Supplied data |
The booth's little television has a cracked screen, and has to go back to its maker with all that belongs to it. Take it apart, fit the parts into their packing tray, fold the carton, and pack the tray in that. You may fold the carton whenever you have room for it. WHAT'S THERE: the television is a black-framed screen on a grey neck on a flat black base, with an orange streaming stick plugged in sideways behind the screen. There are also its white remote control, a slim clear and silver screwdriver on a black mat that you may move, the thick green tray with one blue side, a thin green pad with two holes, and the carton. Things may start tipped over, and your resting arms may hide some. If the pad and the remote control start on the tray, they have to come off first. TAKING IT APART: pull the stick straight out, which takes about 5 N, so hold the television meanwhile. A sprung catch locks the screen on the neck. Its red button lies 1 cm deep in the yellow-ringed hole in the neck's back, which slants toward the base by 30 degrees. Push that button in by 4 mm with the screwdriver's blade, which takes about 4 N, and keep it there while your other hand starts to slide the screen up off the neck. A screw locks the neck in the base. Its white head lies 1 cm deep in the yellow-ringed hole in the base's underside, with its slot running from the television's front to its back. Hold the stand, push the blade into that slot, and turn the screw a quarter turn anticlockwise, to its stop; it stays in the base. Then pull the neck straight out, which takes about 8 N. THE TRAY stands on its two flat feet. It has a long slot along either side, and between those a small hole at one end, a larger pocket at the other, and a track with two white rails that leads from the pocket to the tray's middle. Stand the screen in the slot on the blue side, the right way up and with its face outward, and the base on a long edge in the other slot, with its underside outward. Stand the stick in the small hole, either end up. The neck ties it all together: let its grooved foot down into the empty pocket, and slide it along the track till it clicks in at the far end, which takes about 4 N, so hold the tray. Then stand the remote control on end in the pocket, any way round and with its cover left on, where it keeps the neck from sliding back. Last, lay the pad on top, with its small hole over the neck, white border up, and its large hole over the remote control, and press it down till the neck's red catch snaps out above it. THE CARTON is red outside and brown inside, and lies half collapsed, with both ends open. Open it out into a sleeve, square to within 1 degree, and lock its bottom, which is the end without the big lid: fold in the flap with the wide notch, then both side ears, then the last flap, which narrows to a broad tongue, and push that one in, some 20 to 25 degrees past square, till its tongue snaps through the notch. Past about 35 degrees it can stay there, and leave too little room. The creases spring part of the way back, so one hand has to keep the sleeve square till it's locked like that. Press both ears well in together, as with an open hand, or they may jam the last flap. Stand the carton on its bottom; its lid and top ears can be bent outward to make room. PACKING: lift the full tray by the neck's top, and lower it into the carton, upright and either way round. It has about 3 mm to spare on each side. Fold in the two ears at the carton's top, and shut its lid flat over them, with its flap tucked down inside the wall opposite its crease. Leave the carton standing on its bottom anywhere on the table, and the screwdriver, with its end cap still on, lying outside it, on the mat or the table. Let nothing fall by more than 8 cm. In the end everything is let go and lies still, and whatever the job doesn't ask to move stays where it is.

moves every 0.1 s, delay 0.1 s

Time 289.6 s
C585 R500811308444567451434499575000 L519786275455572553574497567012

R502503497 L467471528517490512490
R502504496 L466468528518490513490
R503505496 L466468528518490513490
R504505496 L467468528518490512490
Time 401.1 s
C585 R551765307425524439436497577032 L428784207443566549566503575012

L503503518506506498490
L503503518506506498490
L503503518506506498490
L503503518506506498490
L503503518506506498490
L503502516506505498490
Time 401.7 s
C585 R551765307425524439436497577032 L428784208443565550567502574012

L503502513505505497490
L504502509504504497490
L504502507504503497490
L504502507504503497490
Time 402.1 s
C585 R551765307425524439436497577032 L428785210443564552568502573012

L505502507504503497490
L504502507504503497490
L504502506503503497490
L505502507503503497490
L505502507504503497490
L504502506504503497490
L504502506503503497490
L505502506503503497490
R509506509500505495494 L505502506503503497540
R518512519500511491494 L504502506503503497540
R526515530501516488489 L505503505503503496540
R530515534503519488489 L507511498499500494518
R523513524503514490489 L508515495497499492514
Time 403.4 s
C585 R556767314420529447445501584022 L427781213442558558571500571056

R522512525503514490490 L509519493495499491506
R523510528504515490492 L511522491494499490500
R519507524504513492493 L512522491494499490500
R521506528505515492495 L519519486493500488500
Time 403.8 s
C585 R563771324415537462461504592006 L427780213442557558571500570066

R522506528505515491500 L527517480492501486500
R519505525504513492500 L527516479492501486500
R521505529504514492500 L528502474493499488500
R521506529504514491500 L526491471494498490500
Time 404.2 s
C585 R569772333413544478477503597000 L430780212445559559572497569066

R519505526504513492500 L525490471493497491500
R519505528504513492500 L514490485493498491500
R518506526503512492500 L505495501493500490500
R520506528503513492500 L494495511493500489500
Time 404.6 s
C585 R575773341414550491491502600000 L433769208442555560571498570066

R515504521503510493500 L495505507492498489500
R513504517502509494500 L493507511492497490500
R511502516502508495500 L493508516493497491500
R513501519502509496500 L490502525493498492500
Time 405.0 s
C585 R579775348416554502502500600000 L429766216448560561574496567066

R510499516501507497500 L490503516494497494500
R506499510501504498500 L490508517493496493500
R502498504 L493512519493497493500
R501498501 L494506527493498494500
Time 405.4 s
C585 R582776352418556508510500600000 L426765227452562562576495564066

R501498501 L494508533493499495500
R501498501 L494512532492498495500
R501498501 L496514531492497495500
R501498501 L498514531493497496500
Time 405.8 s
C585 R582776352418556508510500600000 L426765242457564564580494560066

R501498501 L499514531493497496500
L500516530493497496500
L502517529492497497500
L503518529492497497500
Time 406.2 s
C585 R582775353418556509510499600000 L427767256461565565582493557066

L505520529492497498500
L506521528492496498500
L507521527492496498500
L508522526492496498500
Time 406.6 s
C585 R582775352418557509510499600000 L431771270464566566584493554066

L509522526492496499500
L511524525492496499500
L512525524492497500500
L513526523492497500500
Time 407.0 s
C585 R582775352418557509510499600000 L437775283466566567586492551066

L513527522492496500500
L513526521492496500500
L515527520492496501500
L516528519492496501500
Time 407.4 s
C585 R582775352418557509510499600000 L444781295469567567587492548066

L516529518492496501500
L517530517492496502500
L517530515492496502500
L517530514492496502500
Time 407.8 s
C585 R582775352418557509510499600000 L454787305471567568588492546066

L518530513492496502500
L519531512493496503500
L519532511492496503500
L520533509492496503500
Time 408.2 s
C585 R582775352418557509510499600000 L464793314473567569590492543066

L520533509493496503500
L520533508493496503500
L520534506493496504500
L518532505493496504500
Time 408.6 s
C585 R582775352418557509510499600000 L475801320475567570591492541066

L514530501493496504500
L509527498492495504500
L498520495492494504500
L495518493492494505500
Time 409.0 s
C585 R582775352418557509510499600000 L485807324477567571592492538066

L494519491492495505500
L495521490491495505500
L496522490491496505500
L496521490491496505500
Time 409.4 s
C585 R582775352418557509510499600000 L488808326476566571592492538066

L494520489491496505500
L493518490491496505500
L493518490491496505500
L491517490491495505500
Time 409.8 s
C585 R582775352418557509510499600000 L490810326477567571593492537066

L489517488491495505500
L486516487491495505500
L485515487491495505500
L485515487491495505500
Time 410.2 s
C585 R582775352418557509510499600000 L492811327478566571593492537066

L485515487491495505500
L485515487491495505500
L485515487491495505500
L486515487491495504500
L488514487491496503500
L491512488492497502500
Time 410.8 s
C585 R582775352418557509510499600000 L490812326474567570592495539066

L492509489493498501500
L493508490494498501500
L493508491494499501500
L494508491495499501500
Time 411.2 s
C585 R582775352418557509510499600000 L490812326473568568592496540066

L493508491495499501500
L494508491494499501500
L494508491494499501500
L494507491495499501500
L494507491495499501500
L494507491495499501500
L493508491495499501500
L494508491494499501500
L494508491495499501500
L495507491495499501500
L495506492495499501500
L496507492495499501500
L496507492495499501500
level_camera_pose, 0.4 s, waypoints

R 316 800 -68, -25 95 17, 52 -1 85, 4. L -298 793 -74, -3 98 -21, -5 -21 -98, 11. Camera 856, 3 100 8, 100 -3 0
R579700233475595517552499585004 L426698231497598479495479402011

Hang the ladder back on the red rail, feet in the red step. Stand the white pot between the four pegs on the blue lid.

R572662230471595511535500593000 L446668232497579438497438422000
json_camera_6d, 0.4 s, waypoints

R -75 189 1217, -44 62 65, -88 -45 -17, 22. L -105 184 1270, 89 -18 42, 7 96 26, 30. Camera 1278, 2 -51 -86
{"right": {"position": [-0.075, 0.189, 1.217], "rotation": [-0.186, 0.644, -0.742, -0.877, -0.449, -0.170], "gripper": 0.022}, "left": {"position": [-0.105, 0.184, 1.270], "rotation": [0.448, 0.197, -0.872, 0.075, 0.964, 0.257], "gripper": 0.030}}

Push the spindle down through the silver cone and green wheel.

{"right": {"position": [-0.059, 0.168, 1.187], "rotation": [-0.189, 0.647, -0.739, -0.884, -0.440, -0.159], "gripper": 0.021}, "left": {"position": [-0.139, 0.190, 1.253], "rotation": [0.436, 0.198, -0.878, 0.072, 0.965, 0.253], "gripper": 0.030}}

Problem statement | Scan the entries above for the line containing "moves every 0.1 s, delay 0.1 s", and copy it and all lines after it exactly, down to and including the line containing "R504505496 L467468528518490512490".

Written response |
moves every 0.1 s, delay 0.1 s

Time 289.6 s
C585 R500811308444567451434499575000 L519786275455572553574497567012

R502503497 L467471528517490512490
R502504496 L466468528518490513490
R503505496 L466468528518490513490
R504505496 L467468528518490512490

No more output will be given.